All of lore.kernel.org
 help / color / mirror / Atom feed

From: Linhaifeng <haifeng.lin-hv44wF8Li93QT0dZR+AlfA@public.gmane.org>
To: "Michael S. Tsirkin" <mst-H+wXaHxf7aLQT0dZR+AlfA@public.gmane.org>
Cc: "dpd >> dev-VfR2kkLFssw@public.gmane.org"
	<dev-VfR2kkLFssw@public.gmane.org>,
	liuyongan-hv44wF8Li93QT0dZR+AlfA@public.gmane.org
Subject: Re: vhost: virtio-net rx-ring stop work after work many hours, bug?
Date: Tue, 3 Feb 2015 20:38:19 +0800	[thread overview]
Message-ID: <54D0C13B.5090302@huawei.com> (raw)
In-Reply-To: <20150127093715.GB23066-H+wXaHxf7aLQT0dZR+AlfA@public.gmane.org>



On 2015/1/27 17:37, Michael S. Tsirkin wrote:
> On Tue, Jan 27, 2015 at 03:57:13PM +0800, Linhaifeng wrote:
>> Hi,all
>>
>> I use vhost-user to send data to VM at first it cant work well but after many hours VM can not receive data but can send data.
>>
>> (gdb)p avail_idx
>> $4 = 2668
>> (gdb)p free_entries
>> $5 = 0
>> (gdb)l
>>         /* check that we have enough buffers */
>>         if (unlikely(count > free_entries))
>>             count = free_entries;
>>
>>         if (count == 0){
>>             int b=0;
>>             if(b) { // when set b=1 to notify guest rx_ring will restart to work
>>                 if (!(vq->avail->flags & VRING_AVAIL_F_NO_INTERRUPT)) {
>>
>>                     eventfd_write(vq->callfd, 1);
>>                 }
>>             }
>>             return 0;
>>         }
>>
>> some info i print in guest:
>>
>> net eth3:vi->num=199
>> net eth3:rvq info: num_free=57, used->idx=2668, avail->idx=2668
>> net eth3:svq info: num_free=254, used->idx=1644, avail->idx=1644
>>
>> net eth3:vi->num=199
>> net eth3:rvq info: num_free=57, used->idx=2668, avail->idx=2668
>> net eth3:svq info: num_free=254, used->idx=1645, avail->idx=1645
>>
>> net eth3:vi->num=199
>> net eth3:rvq info: num_free=57, used->idx=2668, avail->idx=2668
>> net eth3:svq info: num_free=254, used->idx=1646, avail->idx=1646
>>
>> # free
>>              total       used       free     shared    buffers     cached
>> Mem:      3924100      337252    3586848          0      95984     138060
>> -/+ buffers/cache:     103208    3820892
>> Swap:       970748          0     970748
>>
>> I have two questions:
>> 1.Should we need to notify guest when there is no buffer in vq->avail?
> 
> No unless NOTIFY_ON_EMPTY is set (most guests don't set it).

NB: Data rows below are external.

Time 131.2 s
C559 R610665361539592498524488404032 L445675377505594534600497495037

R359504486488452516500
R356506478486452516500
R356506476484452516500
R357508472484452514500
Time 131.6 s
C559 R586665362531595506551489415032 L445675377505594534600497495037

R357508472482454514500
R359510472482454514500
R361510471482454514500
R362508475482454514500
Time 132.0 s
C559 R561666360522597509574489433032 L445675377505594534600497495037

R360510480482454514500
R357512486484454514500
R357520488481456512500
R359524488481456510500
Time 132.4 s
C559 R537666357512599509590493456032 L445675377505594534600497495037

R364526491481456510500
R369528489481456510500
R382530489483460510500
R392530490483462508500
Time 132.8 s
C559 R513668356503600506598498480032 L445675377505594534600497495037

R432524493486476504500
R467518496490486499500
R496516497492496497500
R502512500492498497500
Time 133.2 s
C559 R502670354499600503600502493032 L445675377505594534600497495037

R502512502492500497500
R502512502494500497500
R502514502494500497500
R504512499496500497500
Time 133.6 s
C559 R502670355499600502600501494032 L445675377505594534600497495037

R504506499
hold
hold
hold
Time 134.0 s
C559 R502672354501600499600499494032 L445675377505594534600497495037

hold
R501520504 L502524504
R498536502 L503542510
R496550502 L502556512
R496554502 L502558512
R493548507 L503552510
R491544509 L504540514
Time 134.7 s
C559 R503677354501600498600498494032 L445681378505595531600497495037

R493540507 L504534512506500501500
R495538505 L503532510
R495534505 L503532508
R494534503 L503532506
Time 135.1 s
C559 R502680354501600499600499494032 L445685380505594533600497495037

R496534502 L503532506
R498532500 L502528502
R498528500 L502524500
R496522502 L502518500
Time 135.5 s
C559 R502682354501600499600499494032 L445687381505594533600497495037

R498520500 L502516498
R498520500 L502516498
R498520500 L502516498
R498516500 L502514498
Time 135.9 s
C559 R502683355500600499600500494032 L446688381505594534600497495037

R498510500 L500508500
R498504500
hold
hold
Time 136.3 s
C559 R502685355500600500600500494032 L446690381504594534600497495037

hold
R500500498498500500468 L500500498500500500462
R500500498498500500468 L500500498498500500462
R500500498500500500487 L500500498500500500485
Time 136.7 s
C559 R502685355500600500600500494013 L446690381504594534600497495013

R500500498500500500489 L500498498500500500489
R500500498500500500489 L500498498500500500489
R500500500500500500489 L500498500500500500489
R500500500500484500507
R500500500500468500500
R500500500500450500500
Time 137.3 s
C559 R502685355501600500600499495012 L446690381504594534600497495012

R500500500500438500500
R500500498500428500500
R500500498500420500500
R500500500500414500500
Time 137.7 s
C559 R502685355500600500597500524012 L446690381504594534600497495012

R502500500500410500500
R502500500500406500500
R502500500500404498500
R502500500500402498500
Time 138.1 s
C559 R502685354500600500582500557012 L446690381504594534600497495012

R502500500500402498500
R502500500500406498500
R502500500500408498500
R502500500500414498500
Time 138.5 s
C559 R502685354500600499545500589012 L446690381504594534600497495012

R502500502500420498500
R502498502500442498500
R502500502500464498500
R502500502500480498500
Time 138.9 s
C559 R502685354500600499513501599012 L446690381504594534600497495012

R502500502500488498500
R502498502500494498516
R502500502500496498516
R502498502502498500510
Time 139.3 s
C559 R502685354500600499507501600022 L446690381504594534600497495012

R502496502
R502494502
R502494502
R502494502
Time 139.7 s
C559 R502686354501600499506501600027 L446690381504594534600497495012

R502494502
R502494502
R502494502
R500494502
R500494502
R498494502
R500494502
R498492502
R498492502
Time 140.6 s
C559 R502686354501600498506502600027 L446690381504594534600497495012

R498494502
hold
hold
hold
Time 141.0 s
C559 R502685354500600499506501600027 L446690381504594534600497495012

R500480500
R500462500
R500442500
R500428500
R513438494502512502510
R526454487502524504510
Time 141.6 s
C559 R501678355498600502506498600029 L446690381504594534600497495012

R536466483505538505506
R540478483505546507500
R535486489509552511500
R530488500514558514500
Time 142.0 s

Thank you for your new knowledge:)

> 
>> 2.Why virtio_net stop to fill avail?
> 
> Most likely, it didn't get an interrupt.
> 
> If so, it would be a dpdk vhost user bug.
> Which code are you using in dpdk?
> 

Hi,mst

Thank you for your reply.
Sorry, maybe my mail filter have a bug,so i saw this mail until now.

I use the dpdk code before 2bbb811.I paste the code here for you to review.
(Note that the vhost_enqueue_burstand vhost_dequeue_burst function runs as poll mode.)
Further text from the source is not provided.